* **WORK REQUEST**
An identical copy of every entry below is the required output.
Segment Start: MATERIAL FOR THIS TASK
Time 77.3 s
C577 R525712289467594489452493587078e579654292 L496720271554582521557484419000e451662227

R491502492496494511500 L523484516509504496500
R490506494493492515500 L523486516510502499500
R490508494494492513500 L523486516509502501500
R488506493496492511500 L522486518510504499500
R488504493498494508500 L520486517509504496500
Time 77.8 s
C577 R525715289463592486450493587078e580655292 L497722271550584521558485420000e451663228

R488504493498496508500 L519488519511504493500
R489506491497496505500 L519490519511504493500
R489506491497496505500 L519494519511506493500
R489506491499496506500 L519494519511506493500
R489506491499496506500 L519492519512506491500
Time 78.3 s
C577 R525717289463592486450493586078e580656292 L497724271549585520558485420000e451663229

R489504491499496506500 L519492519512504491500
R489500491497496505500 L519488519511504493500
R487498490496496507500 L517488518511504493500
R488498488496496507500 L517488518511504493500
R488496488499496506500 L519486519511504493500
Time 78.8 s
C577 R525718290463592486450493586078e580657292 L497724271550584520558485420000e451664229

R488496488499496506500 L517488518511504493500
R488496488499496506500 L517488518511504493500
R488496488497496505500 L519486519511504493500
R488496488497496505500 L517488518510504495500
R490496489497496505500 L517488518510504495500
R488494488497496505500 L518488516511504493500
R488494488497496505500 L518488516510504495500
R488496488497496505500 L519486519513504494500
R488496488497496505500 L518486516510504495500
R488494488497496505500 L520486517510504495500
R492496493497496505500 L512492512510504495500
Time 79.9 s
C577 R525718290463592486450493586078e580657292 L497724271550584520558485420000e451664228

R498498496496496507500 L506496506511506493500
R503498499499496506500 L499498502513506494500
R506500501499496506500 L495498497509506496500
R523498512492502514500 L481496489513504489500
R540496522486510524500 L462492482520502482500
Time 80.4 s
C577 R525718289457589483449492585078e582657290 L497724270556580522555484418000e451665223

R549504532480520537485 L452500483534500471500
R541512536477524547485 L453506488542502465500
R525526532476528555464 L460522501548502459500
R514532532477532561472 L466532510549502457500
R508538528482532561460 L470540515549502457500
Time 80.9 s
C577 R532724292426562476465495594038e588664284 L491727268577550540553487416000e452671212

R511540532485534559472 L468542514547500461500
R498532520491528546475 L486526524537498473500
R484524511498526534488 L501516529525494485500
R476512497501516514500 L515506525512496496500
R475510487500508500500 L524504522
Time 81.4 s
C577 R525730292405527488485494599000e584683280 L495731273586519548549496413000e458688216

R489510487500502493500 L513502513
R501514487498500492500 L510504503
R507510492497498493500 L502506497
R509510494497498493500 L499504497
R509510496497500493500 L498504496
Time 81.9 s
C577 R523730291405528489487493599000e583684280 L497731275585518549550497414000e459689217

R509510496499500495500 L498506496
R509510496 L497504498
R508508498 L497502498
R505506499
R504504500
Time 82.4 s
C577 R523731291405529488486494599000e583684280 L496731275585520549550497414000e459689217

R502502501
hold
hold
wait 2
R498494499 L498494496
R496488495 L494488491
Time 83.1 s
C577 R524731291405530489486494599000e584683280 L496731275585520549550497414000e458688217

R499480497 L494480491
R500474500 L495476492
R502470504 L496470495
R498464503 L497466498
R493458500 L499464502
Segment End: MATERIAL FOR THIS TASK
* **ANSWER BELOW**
Time 77.3 s
C577 R525712289467594489452493587078e579654292 L496720271554582521557484419000e451662227

R491502492496494511500 L523484516509504496500
R490506494493492515500 L523486516510502499500
R490508494494492513500 L523486516509502501500
R488506493496492511500 L522486518510504499500
R488504493498494508500 L520486517509504496500
Time 77.8 s
C577 R525715289463592486450493587078e580655292 L497722271550584521558485420000e451663228

R488504493498496508500 L519488519511504493500
R489506491497496505500 L519490519511504493500
R489506491497496505500 L519494519511506493500
R489506491499496506500 L519494519511506493500
R489506491499496506500 L519492519512506491500
Time 78.3 s
C577 R525717289463592486450493586078e580656292 L497724271549585520558485420000e451663229

R489504491499496506500 L519492519512504491500
R489500491497496505500 L519488519511504493500
R487498490496496507500 L517488518511504493500
R488498488496496507500 L517488518511504493500
R488496488499496506500 L519486519511504493500
Time 78.8 s
C577 R525718290463592486450493586078e580657292 L497724271550584520558485420000e451664229

R488496488499496506500 L517488518511504493500
R488496488499496506500 L517488518511504493500
R488496488497496505500 L519486519511504493500
R488496488497496505500 L517488518510504495500
R490496489497496505500 L517488518510504495500
R488494488497496505500 L518488516511504493500
R488494488497496505500 L518488516510504495500
R488496488497496505500 L519486519513504494500
R488496488497496505500 L518486516510504495500
R488494488497496505500 L520486517510504495500
R492496493497496505500 L512492512510504495500
Time 79.9 s
C577 R525718290463592486450493586078e580657292 L497724271550584520558485420000e451664228

R498498496496496507500 L506496506511506493500
R503498499499496506500 L499498502513506494500
R506500501499496506500 L495498497509506496500
R523498512492502514500 L481496489513504489500
R540496522486510524500 L462492482520502482500
Time 80.4 s
C577 R525718289457589483449492585078e582657290 L497724270556580522555484418000e451665223

R549504532480520537485 L452500483534500471500
R541512536477524547485 L453506488542502465500
R525526532476528555464 L460522501548502459500
R514532532477532561472 L466532510549502457500
R508538528482532561460 L470540515549502457500
Time 80.9 s
C577 R532724292426562476465495594038e588664284 L491727268577550540553487416000e452671212

R511540532485534559472 L468542514547500461500
R498532520491528546475 L486526524537498473500
R484524511498526534488 L501516529525494485500
R476512497501516514500 L515506525512496496500
R475510487500508500500 L524504522
Time 81.4 s
C577 R525730292405527488485494599000e584683280 L495731273586519548549496413000e458688216

R489510487500502493500 L513502513
R501514487498500492500 L510504503
R507510492497498493500 L502506497
R509510494497498493500 L499504497
R509510496497500493500 L498504496
Time 81.9 s
C577 R523730291405528489487493599000e583684280 L497731275585518549550497414000e459689217

R509510496499500495500 L498506496
R509510496 L497504498
R508508498 L497502498
R505506499
R504504500
Time 82.4 s
C577 R523731291405529488486494599000e583684280 L496731275585520549550497414000e459689217

R502502501
hold
hold
wait 2
R498494499 L498494496
R496488495 L494488491
Time 83.1 s
C577 R524731291405530489486494599000e584683280 L496731275585520549550497414000e458688217

R499480497 L494480491
R500474500 L495476492
R502470504 L496470495
R498464503 L497466498
R493458500 L499464502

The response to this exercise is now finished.